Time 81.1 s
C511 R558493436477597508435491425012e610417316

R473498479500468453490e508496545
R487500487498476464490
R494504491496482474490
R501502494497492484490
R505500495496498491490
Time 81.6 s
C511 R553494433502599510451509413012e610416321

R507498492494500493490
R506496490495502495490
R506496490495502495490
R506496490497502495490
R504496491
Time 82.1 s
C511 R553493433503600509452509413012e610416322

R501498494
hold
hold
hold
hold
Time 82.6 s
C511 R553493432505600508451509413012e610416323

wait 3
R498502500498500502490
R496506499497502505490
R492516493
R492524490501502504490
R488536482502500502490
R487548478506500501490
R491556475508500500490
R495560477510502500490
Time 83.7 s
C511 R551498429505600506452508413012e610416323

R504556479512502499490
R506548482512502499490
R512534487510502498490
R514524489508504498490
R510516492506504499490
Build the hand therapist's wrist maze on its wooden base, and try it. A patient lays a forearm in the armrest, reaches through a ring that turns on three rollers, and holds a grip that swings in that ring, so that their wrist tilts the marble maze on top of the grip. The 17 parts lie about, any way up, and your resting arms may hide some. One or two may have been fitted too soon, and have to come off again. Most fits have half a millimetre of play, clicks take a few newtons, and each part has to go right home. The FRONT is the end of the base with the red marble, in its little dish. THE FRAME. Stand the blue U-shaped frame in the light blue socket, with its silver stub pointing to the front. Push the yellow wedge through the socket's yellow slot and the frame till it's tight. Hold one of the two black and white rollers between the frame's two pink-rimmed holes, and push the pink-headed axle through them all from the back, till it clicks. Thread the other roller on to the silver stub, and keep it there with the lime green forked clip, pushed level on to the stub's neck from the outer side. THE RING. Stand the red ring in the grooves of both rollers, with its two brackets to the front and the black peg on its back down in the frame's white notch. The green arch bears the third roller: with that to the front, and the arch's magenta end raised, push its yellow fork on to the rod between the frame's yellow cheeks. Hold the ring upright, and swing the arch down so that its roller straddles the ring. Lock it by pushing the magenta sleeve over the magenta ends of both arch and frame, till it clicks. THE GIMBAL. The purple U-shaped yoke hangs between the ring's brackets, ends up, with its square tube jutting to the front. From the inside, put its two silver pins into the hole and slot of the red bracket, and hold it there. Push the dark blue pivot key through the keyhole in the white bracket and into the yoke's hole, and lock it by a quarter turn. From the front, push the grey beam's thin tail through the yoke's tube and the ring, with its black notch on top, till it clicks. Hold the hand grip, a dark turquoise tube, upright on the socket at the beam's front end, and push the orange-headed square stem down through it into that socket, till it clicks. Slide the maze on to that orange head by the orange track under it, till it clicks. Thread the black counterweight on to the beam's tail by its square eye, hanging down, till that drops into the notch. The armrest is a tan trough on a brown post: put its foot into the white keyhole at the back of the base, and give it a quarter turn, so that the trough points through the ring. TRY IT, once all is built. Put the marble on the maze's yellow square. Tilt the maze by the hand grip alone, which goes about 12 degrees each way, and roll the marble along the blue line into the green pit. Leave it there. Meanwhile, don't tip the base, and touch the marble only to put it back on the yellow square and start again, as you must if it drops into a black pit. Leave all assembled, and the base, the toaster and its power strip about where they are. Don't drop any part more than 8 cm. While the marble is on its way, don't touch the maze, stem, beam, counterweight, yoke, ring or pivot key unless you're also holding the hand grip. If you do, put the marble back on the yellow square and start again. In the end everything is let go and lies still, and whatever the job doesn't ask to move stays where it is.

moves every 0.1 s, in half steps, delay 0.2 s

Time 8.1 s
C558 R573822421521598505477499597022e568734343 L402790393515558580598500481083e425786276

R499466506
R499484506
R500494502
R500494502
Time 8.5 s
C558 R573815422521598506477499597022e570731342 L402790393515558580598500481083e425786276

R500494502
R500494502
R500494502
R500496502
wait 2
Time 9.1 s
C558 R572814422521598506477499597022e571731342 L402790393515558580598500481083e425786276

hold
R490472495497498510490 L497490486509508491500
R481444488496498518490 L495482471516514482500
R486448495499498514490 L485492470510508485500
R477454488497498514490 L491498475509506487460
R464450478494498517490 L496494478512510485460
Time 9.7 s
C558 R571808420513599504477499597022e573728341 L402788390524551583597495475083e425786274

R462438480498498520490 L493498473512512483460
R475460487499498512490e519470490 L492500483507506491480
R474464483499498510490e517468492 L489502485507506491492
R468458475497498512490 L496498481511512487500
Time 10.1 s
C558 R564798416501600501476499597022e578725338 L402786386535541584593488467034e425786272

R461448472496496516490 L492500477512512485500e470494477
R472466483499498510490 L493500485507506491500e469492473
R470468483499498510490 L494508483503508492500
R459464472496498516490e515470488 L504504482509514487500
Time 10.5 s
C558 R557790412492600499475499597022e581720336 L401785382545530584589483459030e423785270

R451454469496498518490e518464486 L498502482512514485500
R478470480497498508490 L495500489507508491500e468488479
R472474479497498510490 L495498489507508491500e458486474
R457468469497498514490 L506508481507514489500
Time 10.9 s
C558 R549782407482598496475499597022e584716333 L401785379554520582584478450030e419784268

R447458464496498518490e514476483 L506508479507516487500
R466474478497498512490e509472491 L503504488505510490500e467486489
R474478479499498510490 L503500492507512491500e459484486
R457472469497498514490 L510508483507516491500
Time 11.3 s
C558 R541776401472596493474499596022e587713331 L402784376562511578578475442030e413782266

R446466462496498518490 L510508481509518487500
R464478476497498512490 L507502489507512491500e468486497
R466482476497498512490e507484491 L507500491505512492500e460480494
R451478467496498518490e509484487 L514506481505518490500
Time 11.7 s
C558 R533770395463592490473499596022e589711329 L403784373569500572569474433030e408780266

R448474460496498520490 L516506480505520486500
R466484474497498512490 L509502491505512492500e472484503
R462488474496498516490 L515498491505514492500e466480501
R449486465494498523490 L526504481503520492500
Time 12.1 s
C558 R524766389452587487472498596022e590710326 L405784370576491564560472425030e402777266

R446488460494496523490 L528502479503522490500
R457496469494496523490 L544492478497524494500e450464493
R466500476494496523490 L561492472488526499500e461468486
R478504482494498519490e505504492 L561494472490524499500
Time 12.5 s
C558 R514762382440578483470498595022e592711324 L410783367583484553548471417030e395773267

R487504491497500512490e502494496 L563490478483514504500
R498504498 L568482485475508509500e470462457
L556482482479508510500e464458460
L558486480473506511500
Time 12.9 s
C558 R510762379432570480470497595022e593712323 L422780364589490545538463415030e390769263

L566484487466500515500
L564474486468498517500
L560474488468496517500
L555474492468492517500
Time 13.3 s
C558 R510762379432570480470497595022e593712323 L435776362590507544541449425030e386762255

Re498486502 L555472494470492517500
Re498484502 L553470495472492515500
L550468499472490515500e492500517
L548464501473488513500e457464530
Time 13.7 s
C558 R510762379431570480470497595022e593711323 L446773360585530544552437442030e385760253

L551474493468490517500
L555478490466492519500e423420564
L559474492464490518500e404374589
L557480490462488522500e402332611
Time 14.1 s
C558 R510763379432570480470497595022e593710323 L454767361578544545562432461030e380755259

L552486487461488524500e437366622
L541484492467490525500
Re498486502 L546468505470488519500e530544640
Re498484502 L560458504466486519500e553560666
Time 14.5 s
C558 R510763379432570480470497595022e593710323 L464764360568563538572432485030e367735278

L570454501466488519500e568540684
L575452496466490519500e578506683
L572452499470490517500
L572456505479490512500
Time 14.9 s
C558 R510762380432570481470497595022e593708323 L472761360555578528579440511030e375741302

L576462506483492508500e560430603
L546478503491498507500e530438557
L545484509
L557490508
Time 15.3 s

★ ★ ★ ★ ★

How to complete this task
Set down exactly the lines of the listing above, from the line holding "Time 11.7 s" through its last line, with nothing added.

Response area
Time 11.7 s
C558 R533770395463592490473499596022e589711329 L403784373569500572569474433030e408780266

R448474460496498520490 L516506480505520486500
R466484474497498512490 L509502491505512492500e472484503
R462488474496498516490 L515498491505514492500e466480501
R449486465494498523490 L526504481503520492500
Time 12.1 s
C558 R524766389452587487472498596022e590710326 L405784370576491564560472425030e402777266

R446488460494496523490 L528502479503522490500
R457496469494496523490 L544492478497524494500e450464493
R466500476494496523490 L561492472488526499500e461468486
R478504482494498519490e505504492 L561494472490524499500
Time 12.5 s
C558 R514762382440578483470498595022e592711324 L410783367583484553548471417030e395773267

R487504491497500512490e502494496 L563490478483514504500
R498504498 L568482485475508509500e470462457
L556482482479508510500e464458460
L558486480473506511500
Time 12.9 s
C558 R510762379432570480470497595022e593712323 L422780364589490545538463415030e390769263

L566484487466500515500
L564474486468498517500
L560474488468496517500
L555474492468492517500
Time 13.3 s
C558 R510762379432570480470497595022e593712323 L435776362590507544541449425030e386762255

Re498486502 L555472494470492517500
Re498484502 L553470495472492515500
L550468499472490515500e492500517
L548464501473488513500e457464530
Time 13.7 s
C558 R510762379431570480470497595022e593711323 L446773360585530544552437442030e385760253

L551474493468490517500
L555478490466492519500e423420564
L559474492464490518500e404374589
L557480490462488522500e402332611
Time 14.1 s
C558 R510763379432570480470497595022e593710323 L454767361578544545562432461030e380755259

L552486487461488524500e437366622
L541484492467490525500
Re498486502 L546468505470488519500e530544640
Re498484502 L560458504466486519500e553560666
Time 14.5 s
C558 R510763379432570480470497595022e593710323 L464764360568563538572432485030e367735278

L570454501466488519500e568540684
L575452496466490519500e578506683
L572452499470490517500
L572456505479490512500
Time 14.9 s
C558 R510762380432570481470497595022e593708323 L472761360555578528579440511030e375741302

L576462506483492508500e560430603
L546478503491498507500e530438557
L545484509
L557490508
Time 15.3 s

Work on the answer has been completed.